? about priority_queue how make objects unique

Discussion in 'C++' started by Rich S., Oct 5, 2005.

  1. Rich S.

    Rich S. Guest

    Hi

    In an earlier posting I was asking how to read thru millions of data records
    keeping the top 2000 (where the top values are based upon a field in the
    record) and niklasb suggested using a priority_queue like so


    ------------------- start old message ---------------------
    A more efficient way than what you describe would be
    to use priority_queue.
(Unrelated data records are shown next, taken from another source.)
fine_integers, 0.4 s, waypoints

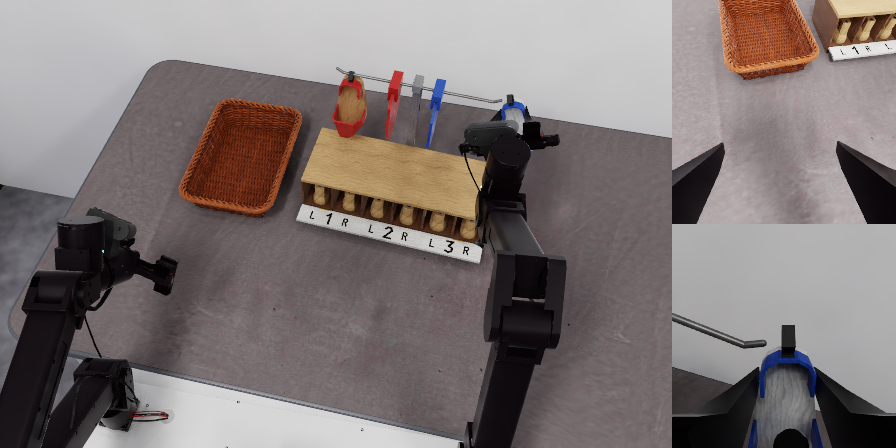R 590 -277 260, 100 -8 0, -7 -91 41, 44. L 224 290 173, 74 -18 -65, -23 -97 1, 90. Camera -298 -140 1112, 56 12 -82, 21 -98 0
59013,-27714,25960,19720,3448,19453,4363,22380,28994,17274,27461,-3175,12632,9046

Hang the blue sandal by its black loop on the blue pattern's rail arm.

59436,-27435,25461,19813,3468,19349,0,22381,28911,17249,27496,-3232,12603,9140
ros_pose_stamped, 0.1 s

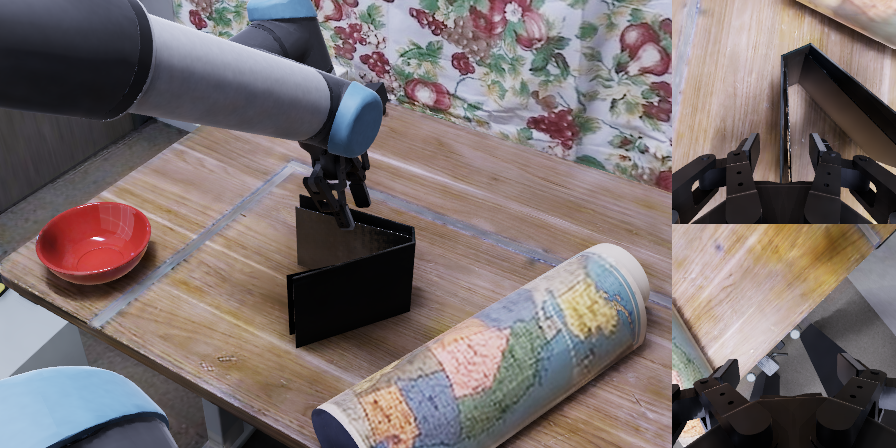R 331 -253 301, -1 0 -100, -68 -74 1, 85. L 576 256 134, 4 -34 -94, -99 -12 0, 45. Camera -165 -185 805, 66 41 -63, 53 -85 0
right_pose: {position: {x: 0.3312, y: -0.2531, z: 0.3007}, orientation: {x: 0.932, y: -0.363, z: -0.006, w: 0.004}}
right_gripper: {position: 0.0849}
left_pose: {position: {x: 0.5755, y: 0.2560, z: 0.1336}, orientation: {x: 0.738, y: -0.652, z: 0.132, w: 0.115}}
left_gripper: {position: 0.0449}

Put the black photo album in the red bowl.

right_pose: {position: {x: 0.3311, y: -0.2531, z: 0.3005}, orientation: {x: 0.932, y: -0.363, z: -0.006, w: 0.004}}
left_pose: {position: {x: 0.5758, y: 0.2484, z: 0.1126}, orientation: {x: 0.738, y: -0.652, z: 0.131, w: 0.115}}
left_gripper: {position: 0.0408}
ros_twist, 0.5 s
Define the predicate in such
    a way that the top() always returns the lowest scoring
    object.

    Let q be the priority_queue and suppose you want to
    find the top N scores (where N is 2000 in your example),
    the pseudo-code would be something like this:

    q.reserve(N);

    // add the first N elements to the priority queue
    for (i = 0; i < N; ++i)
    {
    if (!ReadRecord(&obj))
    break;

    q.push(obj);
    }

    // invariant: q contains highest N elements
    // q.top() is the lowest of the highest N elements
    while (ReadRecord(&obj))
    {
    if (obj > q.top())
    {
    q.pop();
    q.push(obj);
    }
    }

    ------------------- end of old message ---------------------

    This is working well for me but I'm getting cases where I have duplicate
    records in the top 2000 and I'm not quite sure how to fix that problem.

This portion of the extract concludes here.